# Loss average is staying at nan always during model training

Hello,

I have my IOU loss function written and the model is always showing training and validation loss as nan. Please note that when i am switching over to cross entropy loss function then model training is working fine. So may me my loss function is something wrong? I have also printed loss value and average loss value in my loss function which are showing very less value…Can you all please help me on this?
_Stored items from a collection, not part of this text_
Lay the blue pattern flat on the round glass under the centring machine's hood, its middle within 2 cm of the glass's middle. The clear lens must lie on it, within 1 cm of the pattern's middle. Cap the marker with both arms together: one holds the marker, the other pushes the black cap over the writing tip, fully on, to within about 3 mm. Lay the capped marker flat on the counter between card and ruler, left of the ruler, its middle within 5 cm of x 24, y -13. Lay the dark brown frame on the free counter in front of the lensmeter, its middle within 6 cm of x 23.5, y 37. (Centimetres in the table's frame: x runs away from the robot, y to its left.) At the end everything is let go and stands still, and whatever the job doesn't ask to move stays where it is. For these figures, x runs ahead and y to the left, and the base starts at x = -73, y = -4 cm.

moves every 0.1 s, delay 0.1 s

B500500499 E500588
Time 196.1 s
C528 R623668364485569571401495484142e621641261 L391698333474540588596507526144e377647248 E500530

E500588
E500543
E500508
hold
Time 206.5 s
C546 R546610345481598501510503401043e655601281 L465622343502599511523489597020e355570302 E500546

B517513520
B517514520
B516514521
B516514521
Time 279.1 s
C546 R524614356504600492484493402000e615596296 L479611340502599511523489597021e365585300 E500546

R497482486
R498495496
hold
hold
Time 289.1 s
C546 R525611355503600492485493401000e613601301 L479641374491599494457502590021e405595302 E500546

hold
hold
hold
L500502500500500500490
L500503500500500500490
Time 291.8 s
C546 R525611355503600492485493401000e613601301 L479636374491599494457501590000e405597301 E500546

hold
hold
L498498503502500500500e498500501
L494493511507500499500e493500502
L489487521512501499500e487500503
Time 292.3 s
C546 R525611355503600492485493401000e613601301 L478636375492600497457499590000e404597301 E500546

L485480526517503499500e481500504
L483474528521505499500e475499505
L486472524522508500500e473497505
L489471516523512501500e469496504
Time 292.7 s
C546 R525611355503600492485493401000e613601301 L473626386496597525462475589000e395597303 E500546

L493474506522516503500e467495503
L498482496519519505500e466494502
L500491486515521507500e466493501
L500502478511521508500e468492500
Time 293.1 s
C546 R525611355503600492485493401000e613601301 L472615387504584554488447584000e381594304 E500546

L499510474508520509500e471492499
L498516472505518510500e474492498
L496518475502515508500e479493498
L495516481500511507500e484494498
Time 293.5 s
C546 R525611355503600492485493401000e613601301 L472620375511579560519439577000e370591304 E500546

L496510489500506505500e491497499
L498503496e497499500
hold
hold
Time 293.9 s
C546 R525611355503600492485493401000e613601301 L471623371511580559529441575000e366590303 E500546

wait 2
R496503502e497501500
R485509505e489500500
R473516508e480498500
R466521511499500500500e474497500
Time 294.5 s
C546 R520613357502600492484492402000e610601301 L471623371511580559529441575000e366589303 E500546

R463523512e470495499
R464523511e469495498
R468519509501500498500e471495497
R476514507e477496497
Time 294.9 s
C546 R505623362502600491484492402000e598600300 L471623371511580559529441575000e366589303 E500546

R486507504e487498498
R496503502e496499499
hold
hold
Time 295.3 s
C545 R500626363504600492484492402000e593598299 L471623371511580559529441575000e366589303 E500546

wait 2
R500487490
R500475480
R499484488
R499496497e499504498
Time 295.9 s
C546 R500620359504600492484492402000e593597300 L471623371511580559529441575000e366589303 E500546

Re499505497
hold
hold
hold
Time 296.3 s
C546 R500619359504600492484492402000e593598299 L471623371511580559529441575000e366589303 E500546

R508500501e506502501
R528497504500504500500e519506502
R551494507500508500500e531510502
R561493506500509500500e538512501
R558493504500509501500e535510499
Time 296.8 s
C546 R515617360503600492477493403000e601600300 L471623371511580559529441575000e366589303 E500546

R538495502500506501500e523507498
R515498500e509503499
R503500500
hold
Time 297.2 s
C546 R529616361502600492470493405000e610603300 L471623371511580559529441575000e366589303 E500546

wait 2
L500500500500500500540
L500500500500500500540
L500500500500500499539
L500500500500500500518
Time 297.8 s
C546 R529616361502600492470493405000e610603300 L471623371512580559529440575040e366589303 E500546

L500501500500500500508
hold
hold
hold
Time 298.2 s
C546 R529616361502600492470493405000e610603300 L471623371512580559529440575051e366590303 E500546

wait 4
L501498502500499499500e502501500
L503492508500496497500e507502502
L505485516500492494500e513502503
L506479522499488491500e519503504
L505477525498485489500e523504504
Thanks

Loss Function Code

class IntersectionOverUnion(nn.Module):

``````"""

Implementation of the Soft-Dice Loss function.

Arguments:

num_classes (int): number of classes.

eps (float): value of the floating point epsilon.

"""

def __init__(self, num_classes, eps=1e-5):

super().__init__()

# init class fields

self.num_classes = num_classes

self.eps = eps

# define the forward pass

def forward(self, preds, targets):  # pylint: disable=unused-argument

"""

Compute Soft-Dice Loss.

Arguments:

preds (torch.FloatTensor):

tensor of predicted labels. The shape of the tensor is (B, num_classes, H, W).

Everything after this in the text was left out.